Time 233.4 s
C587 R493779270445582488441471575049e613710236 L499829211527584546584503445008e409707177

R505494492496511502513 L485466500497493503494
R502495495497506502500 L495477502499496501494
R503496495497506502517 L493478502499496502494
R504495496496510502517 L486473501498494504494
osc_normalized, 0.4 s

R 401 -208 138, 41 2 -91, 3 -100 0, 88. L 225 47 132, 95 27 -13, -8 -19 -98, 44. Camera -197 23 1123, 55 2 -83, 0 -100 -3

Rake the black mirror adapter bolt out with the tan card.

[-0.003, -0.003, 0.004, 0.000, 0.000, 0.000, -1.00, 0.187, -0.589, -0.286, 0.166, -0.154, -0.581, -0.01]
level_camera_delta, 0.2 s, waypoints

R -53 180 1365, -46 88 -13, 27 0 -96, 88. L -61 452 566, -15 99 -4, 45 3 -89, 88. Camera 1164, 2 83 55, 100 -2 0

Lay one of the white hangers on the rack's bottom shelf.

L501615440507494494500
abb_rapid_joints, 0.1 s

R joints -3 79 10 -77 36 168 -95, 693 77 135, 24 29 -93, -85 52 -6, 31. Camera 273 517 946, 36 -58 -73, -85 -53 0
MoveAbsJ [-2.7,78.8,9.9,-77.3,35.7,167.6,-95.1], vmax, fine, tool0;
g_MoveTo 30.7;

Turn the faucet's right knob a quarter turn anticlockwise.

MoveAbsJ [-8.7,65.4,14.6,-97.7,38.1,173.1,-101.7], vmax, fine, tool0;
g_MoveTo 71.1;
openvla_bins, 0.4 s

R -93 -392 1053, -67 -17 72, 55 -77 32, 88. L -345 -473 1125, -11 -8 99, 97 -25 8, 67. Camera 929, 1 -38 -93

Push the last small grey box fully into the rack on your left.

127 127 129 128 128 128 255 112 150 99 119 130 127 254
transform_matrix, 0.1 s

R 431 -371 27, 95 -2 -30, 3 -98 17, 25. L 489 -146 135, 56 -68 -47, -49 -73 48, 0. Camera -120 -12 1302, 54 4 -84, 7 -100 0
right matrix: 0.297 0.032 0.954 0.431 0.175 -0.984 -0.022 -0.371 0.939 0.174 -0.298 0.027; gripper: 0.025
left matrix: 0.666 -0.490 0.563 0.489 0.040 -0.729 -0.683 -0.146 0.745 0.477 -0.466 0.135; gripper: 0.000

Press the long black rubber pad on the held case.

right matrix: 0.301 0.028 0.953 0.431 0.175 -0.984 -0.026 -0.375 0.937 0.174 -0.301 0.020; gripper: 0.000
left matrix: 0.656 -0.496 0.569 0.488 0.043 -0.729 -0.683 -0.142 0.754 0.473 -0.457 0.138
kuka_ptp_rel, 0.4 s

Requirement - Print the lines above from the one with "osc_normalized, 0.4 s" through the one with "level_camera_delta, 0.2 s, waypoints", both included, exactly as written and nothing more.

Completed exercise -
osc_normalized, 0.4 s

R 401 -208 138, 41 2 -91, 3 -100 0, 88. L 225 47 132, 95 27 -13, -8 -19 -98, 44. Camera -197 23 1123, 55 2 -83, 0 -100 -3

Rake the black mirror adapter bolt out with the tan card.

[-0.003, -0.003, 0.004, 0.000, 0.000, 0.000, -1.00, 0.187, -0.589, -0.286, 0.166, -0.154, -0.581, -0.01]
level_camera_delta, 0.2 s, waypoints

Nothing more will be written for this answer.